Ideally, I'd like an interaction model akin to real-time collaboration. Due to my semi-talent, I've often done initial concepts myself and then worked with more technically proficient artists, modelers, musicians and sound designers to achieve my desired end result. By far the most valuable such collaborations weren't necessarily with the most technically proficient implementers, but rather those who had the most evolved real-time collaboration skills. The 'soft skill' of interpreting my directional inputs and then interactively refining or extrapolating them into new options or creative combinations proved simply invaluable.
For example, with graphic artists I've developed a strong preference for working with those able to start out by collaboratively sketching rough ideas on paper in real-time before moving to digital implementation. The interaction and rapid iteration of tossing evolving ideas back and forth tended to yield vastly superior creative results. While I don't expect AI-assisted creative tools to reach anywhere near the same interaction fluidity as a collaboratively-gifted human anytime soon, even minor steps in this direction will make such tools far more useful for concepting and creative exploration.
...but I wasn't describing a "human-assisted interaction interface and workflow." I was describing a different way for an AI to do things "inside its head" in a feed-forward span-of-a-few-seconds inference pass.
Thanks for the correction. Not being well-versed in AI tech, I misinterpreted what you wrote and assumed it might enable more granular feedback and iteration.
I think you’re arguing about slightly different things. OP said that image generation is useful despite all its shortcomings, and that the shortcomings are easy to deal with for humans. OP didn’t argue that the image generation AIs are actually smart. Just that they are useful tech for a variety of use cases.
This is key, we’re all pre-wired with fast correctness tests.
Are there other data types that match this?
Software (I mean the product, not the code)
Mundane tasks that can be visually inspected at the end (cleaning, organizing, maintenance and mechanical work)
Audio to a lesser degree
Honestly, I am still to see an AI generated image that makes me go "oh wow". It's missing those 10 last percents that always seem to elude neural networks.
Also, the very bad press gen AI gets is very much slowing down adoption. Particularly among the creative-minded people, who would be the most likely users.
Hop on civitai
There's plenty of mindblowing images
LLM is a breakthrough for human to computer interface.
The knowledge answering is secondary in my opinion
I think it's easy to totally miss that LLMs are just being completely and quietly subsumed into a ton of products. They have been far more successful, and many image generation models use LLMs on the backend to generate "better" prompts for the models themselves. LLMs are the bedrock
I agree, but I'm a bit biased, our start-up www.sticky.study is in this space.
What we've seen over the last year trying out dozens of models and AI workflows, is that the fit of 1.) error tolerance of a model to 2.) its working context, is super important.
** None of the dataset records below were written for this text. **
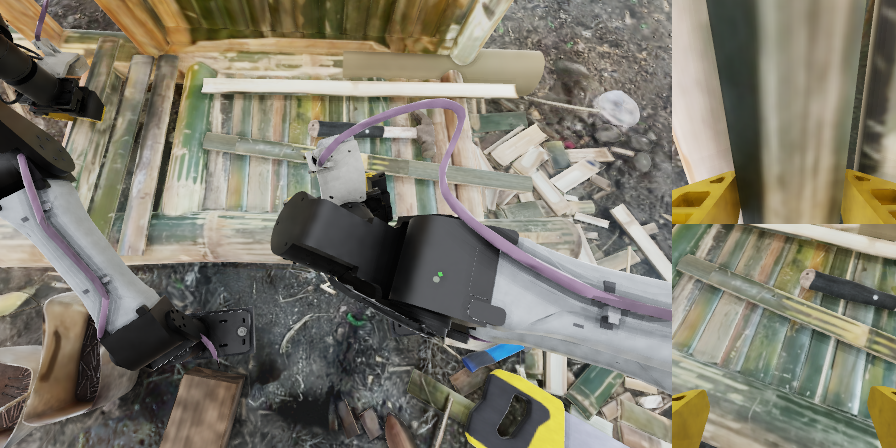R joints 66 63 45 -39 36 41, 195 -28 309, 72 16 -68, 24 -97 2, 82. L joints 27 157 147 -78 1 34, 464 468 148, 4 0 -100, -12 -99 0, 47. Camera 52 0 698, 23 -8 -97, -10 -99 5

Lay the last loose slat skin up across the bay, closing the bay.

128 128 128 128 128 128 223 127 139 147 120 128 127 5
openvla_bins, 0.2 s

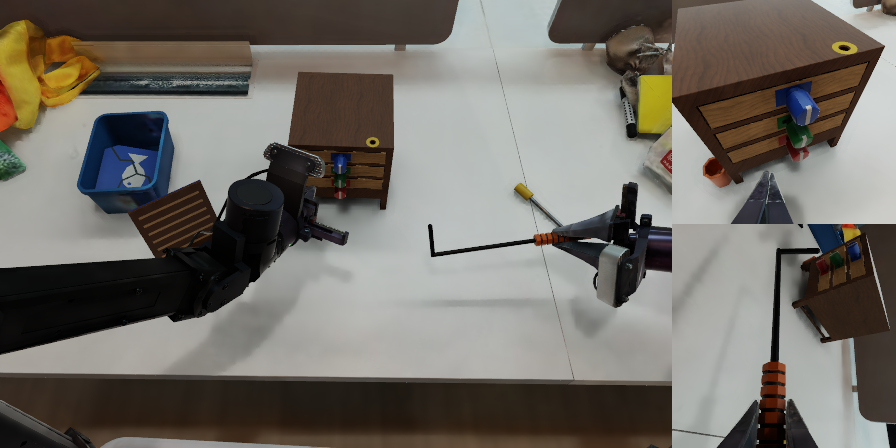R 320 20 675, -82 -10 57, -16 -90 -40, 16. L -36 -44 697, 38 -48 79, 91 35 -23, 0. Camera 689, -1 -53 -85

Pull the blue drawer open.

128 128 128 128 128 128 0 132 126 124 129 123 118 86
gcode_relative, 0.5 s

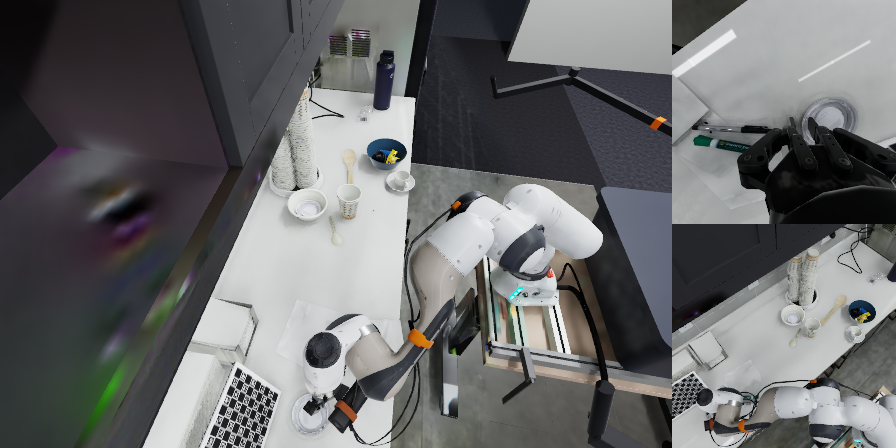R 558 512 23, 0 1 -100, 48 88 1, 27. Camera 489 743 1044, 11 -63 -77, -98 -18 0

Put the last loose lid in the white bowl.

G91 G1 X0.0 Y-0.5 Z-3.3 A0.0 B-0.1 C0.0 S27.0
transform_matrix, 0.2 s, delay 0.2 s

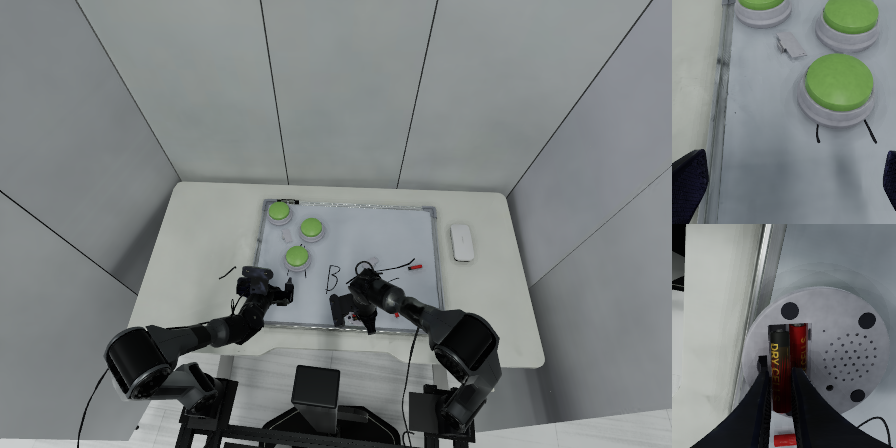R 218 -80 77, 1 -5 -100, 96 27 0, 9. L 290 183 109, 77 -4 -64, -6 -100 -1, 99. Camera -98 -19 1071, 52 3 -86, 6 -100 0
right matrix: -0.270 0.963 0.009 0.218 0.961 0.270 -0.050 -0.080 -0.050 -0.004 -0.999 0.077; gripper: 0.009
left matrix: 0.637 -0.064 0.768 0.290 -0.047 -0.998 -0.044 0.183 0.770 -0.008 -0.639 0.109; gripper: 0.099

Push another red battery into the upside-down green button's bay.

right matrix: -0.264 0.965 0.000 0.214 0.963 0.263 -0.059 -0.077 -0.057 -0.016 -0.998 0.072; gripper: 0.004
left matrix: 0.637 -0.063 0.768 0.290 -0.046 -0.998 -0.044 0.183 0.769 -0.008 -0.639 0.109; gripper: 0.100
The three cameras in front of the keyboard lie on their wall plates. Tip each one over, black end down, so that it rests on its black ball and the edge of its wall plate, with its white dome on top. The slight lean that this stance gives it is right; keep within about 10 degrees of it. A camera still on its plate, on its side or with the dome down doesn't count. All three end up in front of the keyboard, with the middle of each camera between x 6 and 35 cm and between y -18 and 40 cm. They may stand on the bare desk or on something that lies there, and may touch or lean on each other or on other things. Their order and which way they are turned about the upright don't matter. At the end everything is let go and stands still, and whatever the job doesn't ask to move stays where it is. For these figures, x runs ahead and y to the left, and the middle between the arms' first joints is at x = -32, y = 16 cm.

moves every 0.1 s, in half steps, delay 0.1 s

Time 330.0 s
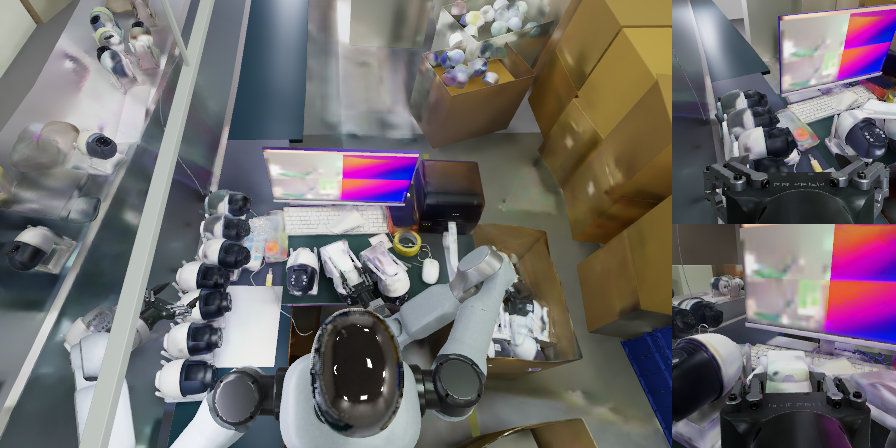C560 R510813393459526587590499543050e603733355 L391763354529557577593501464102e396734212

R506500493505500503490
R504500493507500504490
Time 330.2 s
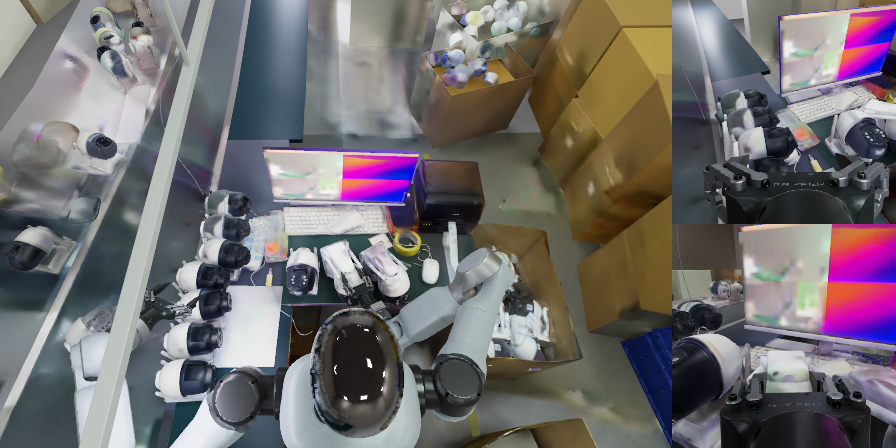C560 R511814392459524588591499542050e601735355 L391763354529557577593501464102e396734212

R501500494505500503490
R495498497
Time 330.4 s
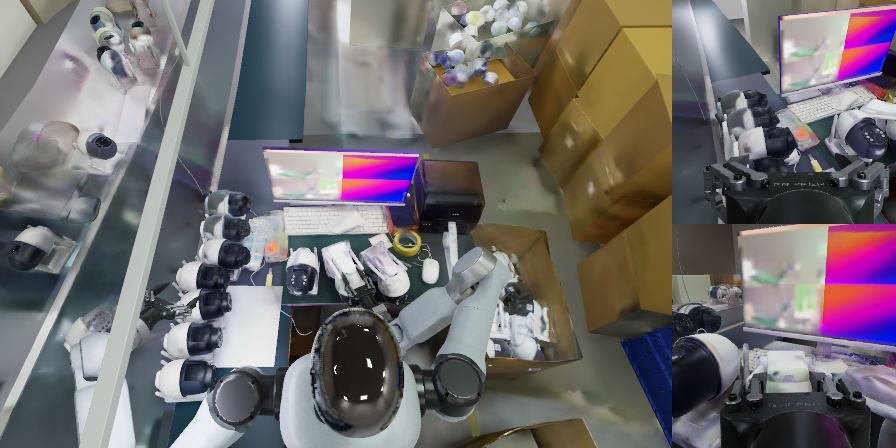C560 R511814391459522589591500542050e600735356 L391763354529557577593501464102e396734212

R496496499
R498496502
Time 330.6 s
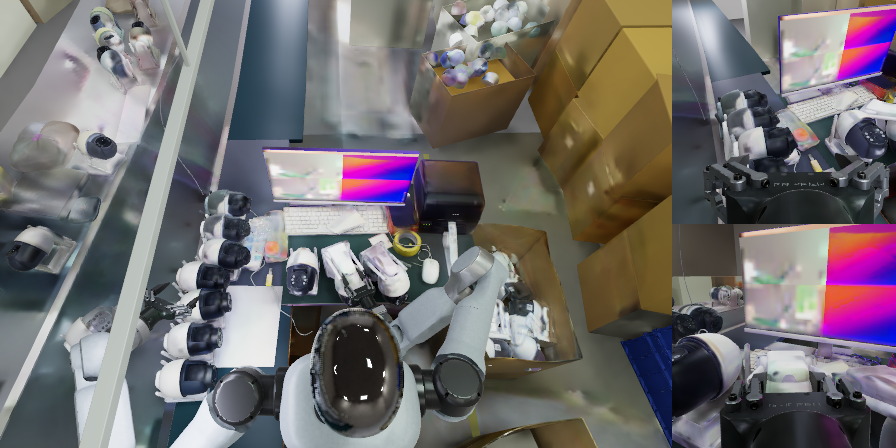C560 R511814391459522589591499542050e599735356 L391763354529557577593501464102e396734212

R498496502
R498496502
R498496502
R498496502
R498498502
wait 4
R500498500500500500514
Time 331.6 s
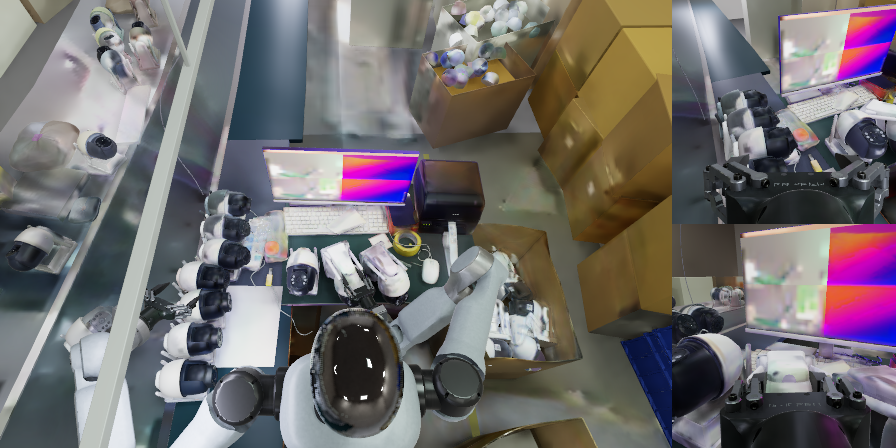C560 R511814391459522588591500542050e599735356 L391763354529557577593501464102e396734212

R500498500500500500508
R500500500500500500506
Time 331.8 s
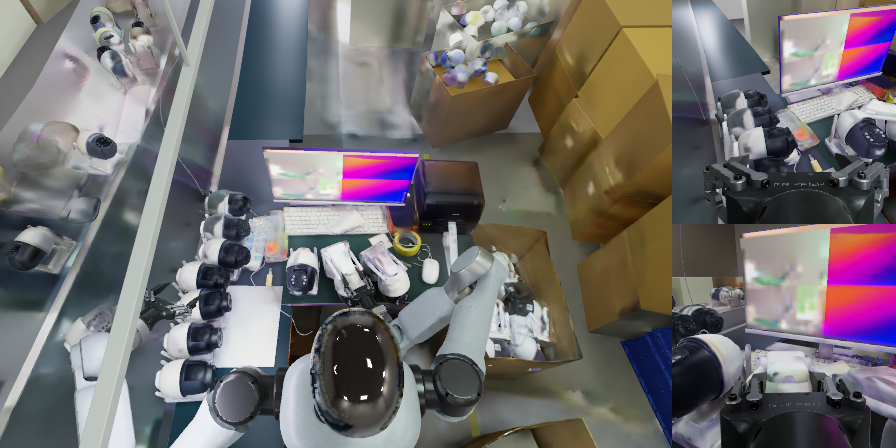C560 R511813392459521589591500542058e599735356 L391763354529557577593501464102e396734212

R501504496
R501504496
AI hallucinations break a lot of otherwise useful implementations. It's just not trustworthy enough. Even with AI imagery, some use cases require precision - AI photoshoots and brand advertising come to mind.
The sweet spot seems to be as part of a pipeline where the user only needs a 90% quality output. Or you have a human + computer workflow - a type of "Centaur" - similar to Moravec's Paradox.
Image models are a great way to understand generate AI. It's like surveying a battlefield from the air as opposed to the ground.